Tuesday, November 8, 2011

That feeling...Part II

The second phase is the worst. It is here that you start thinking of the moments lost in life; the occasions that demanded celebration, but for the preoccupation of a healthy myopic mind. Life suddenly assumes meaning. I nourished no thoughts of my office in it. Not even in the remotest corner. Work had no place. I even started hallucinating about myself in a dystopian world. Then realised, it was not imagination. Just that I was thinking about myself in such a long-long time that it all seemed surreal.
I continued with my feeble attempts at diversions. Nurturing a thought here and there. Surprisingly, the only dream I remember having was about a colleague whom I had rarely spoken beyond an occasional greeting. Maybe it had something to do with the fact that he had resigned just recently and seemed happy. He was free. I also wanted to be free. To escape the pain that I was in.
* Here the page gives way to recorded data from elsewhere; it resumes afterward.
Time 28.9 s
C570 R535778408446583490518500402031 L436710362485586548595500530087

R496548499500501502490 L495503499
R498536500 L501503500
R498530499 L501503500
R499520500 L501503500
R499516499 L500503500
But, pain as I realised much to my dismay and helplessness, was slowly taking over. It is a feeling that hurts the mind more than it attacks the body. In the middle of the night a burning sensation flirted with my eyes. I went up to the bathroom and looked at the bloodshot eyes staring back at me.
For anyone in fever, using an icepack is the ultimate loss in the psychological battle. I stole another glance at myself and decided it was better to lose, for now. The icepack was a nice feeling. It caressed my forehead like a woman running her manicured hands through her beau's hair. I started to entertain a momentary illusion that icepack was the cure for my bruised ego and shattered health. The virus with its half-life had taken over my biological system. The gladiator in me was kicked out of its senses and hanged upside down.
Fighting the rising body warmth with a cool pack came with its consequences. I realised I was shivering even at the lowest speed of the ceiling fan, which was protesting against the terribly slow grind, by grunting and puffing over my head.
After an entire night's labour - changing the pack, boiling water before drinking and fighting the gooseberries - the fever subsided on an early morning, 72 hours after it had, crept into my body. It was gone in a jiffy, just the way it had arrived in the first place.
I realised this when I didn’t have to pop a Paracetamol tablet for the first time in 3 days. Eleven tabs had found themselves teaming up with my immune system in the days of my suffering. One after the other, every four hours; like ants lined up to perform their part in the scheme of 'greater good'.
It would be another 72 hours before I would be able to trust my legs to carry me throughout the day. But, with the free-agent gone, I felt liberated. I was hoping again. It seemed nature had replaced all my organs with new ones. Just like a spell of rain cleans the dirt off trees and buildings and makes everything look new and smell fresh. That feeling. Ah! What freedom to be relieved of pain.